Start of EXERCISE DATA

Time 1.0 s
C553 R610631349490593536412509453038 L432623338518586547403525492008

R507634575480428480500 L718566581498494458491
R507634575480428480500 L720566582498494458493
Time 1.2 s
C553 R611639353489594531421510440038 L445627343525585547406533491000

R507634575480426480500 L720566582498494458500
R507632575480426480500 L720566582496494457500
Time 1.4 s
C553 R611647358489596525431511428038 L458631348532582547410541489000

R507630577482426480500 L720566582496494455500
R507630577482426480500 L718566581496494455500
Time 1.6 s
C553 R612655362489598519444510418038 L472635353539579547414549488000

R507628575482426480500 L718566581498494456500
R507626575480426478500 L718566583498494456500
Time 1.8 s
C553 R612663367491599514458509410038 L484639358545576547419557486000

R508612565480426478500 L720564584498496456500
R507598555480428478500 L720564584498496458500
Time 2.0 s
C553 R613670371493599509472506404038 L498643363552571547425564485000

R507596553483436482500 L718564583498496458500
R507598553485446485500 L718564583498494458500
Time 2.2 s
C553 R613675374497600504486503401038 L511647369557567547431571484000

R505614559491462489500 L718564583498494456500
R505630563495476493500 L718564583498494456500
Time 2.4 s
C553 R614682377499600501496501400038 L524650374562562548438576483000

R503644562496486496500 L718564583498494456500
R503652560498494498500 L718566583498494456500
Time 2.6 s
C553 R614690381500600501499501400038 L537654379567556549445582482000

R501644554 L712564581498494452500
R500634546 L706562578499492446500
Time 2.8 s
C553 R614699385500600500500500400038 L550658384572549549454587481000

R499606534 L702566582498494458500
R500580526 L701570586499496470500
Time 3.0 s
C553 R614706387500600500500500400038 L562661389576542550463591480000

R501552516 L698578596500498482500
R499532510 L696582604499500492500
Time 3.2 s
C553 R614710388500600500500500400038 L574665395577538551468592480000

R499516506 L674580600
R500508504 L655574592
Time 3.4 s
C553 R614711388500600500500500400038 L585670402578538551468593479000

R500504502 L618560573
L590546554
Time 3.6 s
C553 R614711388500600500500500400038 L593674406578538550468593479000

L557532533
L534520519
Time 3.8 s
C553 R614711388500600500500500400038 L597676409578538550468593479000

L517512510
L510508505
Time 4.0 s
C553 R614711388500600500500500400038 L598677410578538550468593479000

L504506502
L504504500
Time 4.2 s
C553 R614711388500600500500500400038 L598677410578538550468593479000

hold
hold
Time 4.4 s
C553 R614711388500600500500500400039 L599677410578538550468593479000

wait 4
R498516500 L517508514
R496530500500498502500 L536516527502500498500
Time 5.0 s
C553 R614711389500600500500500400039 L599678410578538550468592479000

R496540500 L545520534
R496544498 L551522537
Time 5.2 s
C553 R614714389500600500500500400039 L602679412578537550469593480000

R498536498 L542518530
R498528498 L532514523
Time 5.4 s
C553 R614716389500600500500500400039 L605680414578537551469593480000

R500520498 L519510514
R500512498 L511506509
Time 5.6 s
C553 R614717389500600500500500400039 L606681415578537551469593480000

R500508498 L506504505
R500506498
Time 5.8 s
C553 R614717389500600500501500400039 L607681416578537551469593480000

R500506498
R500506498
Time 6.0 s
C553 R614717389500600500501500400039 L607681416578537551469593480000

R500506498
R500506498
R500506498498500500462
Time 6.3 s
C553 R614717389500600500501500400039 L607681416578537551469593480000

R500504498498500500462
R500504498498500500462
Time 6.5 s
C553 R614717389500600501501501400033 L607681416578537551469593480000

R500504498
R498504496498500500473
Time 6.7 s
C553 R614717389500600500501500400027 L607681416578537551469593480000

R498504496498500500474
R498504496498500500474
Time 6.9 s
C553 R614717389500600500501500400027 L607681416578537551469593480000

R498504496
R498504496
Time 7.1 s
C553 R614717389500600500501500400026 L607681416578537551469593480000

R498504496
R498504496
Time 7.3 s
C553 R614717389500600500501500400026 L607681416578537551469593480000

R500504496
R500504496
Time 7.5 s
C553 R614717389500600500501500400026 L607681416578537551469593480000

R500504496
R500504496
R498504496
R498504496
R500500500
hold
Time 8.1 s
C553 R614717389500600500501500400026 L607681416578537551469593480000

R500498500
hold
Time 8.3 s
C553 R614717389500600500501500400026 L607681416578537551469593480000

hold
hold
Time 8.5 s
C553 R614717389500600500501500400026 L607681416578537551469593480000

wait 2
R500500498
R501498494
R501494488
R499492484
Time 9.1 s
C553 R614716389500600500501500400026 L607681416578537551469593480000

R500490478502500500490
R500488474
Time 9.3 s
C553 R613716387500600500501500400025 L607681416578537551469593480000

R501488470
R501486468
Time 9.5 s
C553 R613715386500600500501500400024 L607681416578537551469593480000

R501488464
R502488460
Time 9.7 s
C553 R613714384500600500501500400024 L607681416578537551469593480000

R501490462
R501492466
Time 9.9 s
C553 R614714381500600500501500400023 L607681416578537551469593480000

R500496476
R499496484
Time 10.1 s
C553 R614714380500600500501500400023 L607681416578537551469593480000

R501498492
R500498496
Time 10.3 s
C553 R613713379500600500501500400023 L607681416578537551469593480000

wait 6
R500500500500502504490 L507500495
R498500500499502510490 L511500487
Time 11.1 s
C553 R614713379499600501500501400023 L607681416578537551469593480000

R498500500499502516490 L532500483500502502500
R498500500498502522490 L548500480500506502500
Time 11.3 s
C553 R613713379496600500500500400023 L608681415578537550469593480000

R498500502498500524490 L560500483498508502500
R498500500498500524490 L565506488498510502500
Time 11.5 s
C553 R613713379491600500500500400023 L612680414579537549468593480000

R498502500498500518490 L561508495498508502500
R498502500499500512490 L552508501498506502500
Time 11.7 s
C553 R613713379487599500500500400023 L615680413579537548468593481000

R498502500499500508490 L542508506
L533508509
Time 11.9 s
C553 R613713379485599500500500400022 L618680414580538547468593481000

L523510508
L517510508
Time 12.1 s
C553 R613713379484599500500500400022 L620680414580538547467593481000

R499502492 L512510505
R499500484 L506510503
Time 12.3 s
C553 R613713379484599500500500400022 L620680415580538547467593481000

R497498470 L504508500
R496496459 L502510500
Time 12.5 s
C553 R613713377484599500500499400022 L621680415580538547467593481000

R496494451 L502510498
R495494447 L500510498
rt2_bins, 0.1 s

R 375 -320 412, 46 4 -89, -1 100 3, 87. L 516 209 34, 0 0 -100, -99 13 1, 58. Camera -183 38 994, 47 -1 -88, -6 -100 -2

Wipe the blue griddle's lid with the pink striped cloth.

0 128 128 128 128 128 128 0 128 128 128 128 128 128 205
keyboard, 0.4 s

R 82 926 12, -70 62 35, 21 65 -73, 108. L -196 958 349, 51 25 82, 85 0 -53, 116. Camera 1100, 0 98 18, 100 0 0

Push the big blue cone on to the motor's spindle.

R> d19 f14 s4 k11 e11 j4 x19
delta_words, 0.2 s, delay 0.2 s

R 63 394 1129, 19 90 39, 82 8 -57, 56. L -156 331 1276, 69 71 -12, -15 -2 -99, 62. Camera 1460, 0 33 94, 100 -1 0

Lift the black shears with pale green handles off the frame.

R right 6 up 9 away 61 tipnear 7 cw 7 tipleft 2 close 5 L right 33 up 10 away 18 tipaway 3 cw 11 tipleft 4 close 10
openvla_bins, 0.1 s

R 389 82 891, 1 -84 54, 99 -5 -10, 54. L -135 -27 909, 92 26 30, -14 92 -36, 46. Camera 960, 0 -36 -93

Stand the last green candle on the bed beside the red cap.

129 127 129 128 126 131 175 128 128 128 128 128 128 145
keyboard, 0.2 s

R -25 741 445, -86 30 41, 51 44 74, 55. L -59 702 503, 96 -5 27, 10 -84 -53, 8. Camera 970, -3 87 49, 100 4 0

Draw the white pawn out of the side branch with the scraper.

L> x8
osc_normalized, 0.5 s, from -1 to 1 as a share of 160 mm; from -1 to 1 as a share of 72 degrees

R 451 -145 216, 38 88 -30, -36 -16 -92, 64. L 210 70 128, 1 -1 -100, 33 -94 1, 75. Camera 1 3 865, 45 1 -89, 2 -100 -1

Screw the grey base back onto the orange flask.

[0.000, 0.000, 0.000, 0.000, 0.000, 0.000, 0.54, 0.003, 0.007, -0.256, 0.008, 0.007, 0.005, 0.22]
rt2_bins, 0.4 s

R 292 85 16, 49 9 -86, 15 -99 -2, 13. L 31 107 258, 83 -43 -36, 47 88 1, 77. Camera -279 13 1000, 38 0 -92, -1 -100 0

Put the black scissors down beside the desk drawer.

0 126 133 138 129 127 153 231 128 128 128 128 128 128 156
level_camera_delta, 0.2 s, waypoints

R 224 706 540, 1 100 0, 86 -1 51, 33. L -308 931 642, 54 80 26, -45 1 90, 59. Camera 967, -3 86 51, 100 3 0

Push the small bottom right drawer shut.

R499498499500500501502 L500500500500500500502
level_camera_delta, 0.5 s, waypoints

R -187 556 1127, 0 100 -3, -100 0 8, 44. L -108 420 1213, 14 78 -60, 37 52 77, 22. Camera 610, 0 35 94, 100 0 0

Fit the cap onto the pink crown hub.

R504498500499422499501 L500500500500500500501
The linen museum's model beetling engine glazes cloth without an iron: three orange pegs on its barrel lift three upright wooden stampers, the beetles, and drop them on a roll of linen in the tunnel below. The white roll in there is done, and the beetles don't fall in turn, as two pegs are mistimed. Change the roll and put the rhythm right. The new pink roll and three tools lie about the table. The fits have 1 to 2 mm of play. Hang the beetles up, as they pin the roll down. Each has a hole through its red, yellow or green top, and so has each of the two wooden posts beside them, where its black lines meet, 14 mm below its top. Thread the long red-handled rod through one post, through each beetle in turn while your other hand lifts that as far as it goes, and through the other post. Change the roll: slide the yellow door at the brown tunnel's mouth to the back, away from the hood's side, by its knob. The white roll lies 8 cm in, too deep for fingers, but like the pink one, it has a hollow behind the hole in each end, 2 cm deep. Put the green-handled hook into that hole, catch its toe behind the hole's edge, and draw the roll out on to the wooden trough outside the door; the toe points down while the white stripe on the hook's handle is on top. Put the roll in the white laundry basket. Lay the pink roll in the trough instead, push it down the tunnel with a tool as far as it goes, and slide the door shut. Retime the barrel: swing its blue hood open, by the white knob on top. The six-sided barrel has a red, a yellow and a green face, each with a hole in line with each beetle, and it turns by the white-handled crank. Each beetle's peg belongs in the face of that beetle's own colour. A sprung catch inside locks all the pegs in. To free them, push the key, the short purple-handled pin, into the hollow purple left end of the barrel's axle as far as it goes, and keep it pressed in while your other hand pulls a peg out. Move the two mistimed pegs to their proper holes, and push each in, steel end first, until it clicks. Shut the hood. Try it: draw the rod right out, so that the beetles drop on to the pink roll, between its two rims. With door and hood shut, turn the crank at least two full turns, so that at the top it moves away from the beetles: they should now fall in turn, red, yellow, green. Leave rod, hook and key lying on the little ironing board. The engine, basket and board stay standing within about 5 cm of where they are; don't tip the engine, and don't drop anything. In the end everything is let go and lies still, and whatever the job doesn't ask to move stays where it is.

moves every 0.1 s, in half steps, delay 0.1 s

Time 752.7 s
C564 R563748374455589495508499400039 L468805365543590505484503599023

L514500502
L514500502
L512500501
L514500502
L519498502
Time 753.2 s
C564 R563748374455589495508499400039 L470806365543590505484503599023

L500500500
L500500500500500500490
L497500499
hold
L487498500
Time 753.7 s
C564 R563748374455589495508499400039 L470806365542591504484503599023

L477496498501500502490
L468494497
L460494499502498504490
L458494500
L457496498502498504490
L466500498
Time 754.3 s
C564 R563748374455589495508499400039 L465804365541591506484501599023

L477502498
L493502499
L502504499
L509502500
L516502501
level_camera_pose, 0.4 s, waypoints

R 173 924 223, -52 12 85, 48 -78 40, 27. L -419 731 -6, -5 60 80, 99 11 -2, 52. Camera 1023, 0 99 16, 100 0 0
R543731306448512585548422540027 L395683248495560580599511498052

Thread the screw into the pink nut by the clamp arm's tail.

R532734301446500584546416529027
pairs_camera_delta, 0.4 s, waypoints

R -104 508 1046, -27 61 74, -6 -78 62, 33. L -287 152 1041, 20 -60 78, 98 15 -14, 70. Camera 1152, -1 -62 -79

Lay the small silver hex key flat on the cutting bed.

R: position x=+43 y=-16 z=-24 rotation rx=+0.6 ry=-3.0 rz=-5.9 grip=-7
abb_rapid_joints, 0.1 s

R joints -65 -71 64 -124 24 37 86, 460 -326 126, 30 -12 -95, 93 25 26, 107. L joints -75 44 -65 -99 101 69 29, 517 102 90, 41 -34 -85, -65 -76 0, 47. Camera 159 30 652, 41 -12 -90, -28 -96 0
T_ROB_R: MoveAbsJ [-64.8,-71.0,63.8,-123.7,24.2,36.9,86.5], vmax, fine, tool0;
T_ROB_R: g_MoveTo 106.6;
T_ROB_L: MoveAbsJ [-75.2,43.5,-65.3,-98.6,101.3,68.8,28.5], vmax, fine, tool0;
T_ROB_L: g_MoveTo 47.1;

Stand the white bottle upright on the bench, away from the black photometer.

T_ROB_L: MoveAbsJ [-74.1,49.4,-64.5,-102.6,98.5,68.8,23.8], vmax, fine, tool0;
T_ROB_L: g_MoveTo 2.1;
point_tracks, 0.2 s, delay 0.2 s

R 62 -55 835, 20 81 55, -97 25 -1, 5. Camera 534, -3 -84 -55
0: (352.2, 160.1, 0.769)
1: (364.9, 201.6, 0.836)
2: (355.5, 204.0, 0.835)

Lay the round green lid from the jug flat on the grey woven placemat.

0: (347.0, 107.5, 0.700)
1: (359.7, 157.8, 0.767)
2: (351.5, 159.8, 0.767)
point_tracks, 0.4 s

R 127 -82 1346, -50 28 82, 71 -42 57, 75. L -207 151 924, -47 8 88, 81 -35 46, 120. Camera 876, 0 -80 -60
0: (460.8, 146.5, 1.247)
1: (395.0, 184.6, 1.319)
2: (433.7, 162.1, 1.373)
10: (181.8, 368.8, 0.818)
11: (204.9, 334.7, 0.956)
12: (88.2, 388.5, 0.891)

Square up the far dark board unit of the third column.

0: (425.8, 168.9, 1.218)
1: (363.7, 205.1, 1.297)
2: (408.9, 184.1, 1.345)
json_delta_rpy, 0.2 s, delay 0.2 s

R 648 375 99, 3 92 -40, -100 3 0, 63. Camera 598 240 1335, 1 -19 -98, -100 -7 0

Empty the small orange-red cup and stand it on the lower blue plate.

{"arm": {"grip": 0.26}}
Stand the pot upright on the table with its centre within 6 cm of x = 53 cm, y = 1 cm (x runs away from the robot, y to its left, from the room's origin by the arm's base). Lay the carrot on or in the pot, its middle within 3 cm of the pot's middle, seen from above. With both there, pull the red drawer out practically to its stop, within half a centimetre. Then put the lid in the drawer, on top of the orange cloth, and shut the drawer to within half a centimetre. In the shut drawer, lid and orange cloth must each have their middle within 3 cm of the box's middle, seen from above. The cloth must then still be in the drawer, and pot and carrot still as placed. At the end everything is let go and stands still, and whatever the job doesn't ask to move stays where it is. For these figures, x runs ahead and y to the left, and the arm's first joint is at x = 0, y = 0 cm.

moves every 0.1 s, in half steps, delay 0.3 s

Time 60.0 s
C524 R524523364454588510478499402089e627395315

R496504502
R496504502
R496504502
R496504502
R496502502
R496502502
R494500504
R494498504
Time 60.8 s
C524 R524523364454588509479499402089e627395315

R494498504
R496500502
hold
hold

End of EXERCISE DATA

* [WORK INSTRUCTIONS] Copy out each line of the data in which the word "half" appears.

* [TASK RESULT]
moves every 0.1 s, in half steps, delay 0.1 s
Stand the pot upright on the table with its centre within 6 cm of x = 53 cm, y = 1 cm (x runs away from the robot, y to its left, from the room's origin by the arm's base). Lay the carrot on or in the pot, its middle within 3 cm of the pot's middle, seen from above. With both there, pull the red drawer out practically to its stop, within half a centimetre. Then put the lid in the drawer, on top of the orange cloth, and shut the drawer to within half a centimetre. In the shut drawer, lid and orange cloth must each have their middle within 3 cm of the box's middle, seen from above. The cloth must then still be in the drawer, and pot and carrot still as placed. At the end everything is let go and stands still, and whatever the job doesn't ask to move stays where it is. For these figures, x runs ahead and y to the left, and the arm's first joint is at x = 0, y = 0 cm.
moves every 0.1 s, in half steps, delay 0.3 s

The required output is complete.